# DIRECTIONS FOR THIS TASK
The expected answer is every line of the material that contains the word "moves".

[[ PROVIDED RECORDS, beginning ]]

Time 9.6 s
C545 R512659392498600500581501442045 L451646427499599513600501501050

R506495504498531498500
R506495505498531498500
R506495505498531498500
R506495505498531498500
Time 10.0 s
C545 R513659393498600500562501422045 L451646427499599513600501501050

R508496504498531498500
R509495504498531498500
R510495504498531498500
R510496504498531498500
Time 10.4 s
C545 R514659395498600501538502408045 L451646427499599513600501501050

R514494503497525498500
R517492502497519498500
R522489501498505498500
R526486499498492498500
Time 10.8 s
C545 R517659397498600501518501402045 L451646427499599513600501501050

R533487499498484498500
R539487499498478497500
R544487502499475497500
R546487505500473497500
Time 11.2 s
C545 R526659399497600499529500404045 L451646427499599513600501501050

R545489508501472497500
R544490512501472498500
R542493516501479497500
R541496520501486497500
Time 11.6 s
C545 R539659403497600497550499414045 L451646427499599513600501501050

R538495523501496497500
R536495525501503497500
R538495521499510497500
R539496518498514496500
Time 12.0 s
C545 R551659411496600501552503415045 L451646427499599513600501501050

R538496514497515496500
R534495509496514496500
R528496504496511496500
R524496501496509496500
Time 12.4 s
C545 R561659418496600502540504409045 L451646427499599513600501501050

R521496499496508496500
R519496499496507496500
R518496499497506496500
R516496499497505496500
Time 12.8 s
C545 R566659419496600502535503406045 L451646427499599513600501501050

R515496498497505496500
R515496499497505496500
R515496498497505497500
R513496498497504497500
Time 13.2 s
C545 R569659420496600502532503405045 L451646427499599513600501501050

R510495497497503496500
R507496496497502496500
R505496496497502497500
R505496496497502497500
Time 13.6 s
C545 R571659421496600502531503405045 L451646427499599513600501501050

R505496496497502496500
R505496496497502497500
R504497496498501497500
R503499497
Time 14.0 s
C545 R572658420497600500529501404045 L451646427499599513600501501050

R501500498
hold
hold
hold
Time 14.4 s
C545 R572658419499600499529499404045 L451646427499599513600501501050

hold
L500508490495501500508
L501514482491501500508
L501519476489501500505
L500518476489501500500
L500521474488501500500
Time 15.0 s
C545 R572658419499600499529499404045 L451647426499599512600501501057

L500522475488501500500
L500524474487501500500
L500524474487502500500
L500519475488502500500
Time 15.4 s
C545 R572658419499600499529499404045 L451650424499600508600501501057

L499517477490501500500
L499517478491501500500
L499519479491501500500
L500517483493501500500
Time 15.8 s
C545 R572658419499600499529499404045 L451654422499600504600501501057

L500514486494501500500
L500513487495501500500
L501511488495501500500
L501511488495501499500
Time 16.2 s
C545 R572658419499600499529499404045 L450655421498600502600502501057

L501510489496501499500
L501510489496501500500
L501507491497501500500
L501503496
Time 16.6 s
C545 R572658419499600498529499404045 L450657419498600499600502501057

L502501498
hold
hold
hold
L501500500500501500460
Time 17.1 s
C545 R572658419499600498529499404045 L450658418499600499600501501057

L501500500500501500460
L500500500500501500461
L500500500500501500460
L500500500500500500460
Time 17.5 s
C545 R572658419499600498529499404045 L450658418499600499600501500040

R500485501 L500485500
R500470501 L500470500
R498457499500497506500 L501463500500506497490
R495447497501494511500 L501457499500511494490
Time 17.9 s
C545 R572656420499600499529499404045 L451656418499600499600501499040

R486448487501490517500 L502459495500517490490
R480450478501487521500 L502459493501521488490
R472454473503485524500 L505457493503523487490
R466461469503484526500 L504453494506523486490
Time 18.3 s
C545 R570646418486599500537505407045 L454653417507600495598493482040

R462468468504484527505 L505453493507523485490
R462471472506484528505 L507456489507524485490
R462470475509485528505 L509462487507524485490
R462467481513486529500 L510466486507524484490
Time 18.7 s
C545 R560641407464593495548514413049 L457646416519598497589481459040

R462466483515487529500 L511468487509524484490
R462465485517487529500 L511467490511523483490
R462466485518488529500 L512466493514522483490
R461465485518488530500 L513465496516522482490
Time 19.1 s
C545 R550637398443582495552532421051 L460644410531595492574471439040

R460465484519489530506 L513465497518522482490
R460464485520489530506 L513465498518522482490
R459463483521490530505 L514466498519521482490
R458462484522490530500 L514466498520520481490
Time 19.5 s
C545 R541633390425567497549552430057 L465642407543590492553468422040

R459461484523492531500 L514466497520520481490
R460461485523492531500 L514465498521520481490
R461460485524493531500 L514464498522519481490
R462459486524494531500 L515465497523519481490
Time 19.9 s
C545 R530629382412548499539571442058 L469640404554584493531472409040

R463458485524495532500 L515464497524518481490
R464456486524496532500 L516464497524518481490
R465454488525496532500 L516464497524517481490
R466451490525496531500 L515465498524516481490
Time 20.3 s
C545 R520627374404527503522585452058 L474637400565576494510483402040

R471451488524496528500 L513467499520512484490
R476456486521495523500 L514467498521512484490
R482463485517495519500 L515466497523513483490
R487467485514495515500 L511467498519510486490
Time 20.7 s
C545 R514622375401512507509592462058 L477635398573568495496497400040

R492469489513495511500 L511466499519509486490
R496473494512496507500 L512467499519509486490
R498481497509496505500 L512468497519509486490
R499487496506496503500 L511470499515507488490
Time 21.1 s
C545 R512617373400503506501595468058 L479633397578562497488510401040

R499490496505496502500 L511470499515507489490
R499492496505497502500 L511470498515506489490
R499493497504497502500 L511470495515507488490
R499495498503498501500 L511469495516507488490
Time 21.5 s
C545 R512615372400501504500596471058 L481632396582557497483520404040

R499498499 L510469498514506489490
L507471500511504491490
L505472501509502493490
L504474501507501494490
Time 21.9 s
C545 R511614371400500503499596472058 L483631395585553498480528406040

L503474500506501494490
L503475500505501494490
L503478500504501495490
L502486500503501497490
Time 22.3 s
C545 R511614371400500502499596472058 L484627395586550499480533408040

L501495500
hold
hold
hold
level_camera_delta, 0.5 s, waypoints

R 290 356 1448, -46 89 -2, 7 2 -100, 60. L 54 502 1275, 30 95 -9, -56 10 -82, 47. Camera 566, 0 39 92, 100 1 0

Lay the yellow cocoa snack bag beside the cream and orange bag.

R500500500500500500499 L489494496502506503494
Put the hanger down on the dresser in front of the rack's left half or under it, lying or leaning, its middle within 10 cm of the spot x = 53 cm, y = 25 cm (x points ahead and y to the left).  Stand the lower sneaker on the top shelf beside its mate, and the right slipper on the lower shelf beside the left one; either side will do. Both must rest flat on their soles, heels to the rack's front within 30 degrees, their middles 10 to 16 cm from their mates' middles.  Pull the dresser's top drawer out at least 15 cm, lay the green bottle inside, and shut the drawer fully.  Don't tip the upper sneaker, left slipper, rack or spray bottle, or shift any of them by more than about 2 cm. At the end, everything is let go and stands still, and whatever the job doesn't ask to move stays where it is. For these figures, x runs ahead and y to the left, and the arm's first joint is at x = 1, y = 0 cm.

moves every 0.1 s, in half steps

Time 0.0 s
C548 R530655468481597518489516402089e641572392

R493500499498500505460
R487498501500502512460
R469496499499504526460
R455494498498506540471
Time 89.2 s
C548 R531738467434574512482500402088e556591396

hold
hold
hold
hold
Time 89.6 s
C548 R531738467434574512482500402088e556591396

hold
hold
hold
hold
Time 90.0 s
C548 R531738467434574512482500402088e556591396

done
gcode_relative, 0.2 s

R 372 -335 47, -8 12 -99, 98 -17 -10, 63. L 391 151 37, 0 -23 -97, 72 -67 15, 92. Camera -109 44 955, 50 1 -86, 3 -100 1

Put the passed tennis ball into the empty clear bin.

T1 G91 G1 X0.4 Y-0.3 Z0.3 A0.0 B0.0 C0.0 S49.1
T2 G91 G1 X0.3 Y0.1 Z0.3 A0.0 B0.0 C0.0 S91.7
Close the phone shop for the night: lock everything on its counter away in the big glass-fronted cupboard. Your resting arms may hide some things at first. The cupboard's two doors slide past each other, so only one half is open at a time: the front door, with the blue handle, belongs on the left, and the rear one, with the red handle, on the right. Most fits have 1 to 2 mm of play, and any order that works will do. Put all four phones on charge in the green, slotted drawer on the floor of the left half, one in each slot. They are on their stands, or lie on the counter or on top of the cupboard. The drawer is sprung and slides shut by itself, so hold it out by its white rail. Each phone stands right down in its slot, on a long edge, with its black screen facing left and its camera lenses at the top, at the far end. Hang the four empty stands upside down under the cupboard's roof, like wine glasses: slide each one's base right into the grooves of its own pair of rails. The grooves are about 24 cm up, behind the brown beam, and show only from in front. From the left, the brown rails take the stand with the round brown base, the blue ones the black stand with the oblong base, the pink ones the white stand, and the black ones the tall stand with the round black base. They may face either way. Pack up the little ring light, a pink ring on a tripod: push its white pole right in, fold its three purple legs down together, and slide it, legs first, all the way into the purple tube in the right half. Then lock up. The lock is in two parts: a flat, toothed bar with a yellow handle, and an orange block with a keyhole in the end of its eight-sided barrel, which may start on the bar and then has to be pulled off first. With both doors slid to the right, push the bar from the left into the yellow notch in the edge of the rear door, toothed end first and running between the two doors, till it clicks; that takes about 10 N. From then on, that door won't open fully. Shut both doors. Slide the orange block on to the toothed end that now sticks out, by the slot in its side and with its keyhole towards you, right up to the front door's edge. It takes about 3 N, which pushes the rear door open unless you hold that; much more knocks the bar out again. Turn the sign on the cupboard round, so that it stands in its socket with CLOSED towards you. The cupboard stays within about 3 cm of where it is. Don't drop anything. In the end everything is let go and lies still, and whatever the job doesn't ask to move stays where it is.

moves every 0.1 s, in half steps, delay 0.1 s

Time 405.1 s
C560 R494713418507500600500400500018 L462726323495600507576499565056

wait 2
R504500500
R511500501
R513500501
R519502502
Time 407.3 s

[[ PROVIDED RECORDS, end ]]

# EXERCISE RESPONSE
moves every 0.1 s, in half steps
moves every 0.1 s, in half steps, delay 0.1 s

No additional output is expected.